When I used to write more networking C code, I used to be careful to write my libraries to be event loop agnostic. And if my library had its own event loop, I made sure that it could be stepped independently so it could sit atop another application event loop. This is alot easier on modern Unix systems because kqueue and epoll can be stacked--you can poll a kqueue/epoll descriptor from another kqueue/epoll descriptor, so sockets, timers, etc registered with the first will bubble up to the parent and your library-specific event loop can just export a single file descriptor to be polled by another event loop.[1] Windows doesn't have such a capability so there's no simple way to bubble events.

Of course, you can run your different event loops in different threads, but then you have to deal with the nightmare of shared data multithreading. Rust makes multi-threading "fearless" because it heavily restricts multiple threads from holding references to the same object, so Rust doesn't help in this regard, especially considering you're integrating with non-Rust code and, worst of all, GUI APIs, which tend to be some of the most inscrutable and hostile code with which to integrate.

[1] This is effectively structured concurrency as a first-class kernel interface, an elegant characteristic of kqueue and epoll that is sorely underappreciated and rarely used.

The thing with C and C++, is that they are part of the SDK, anything else is on you to improve the development experience, integrate libraries, or debug FFI issues.
Not easy because they must also be willing to endure the 2nd class tooling that Google creates for C and C++ on the platform, on top of the usual development issues.

But still, it is much enjoyable than using any other framework that adds even more layers to the puzzle.

> Keep all of your business logic and as much of the rest of your code as possible in platform-neutral …Something you can call into from all native platforms.

This to me is the big win of Webassembly: you can compile with gcc/Clang to target it as well. It makes the browser another “native platform”

I actually agree and chose C++ as well, but eluded that part of your quote because it could be a more general choice than just those two.

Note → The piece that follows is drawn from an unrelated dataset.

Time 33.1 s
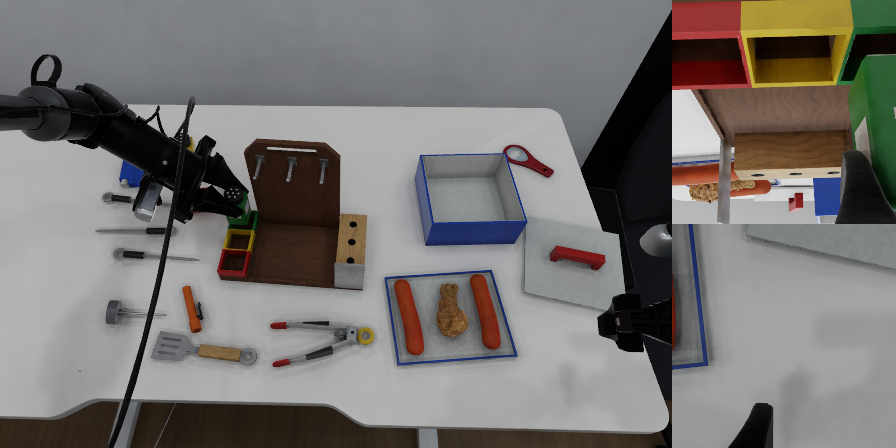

In theory, in practice the tooling is a pain to deal with versus traditional native workflows, and we are stuck with MVP 1.0.

https://www.youtube.com/watch?v=ElCnUIr5XtI

Indeed, this is the best approach for cross platform native applications.
C and C++ are awful for business logic. You will be outcompeted by teams using JS or TypeScript.
Despite my usual rants, that is a matter of developer competency and development processes, not programming languages.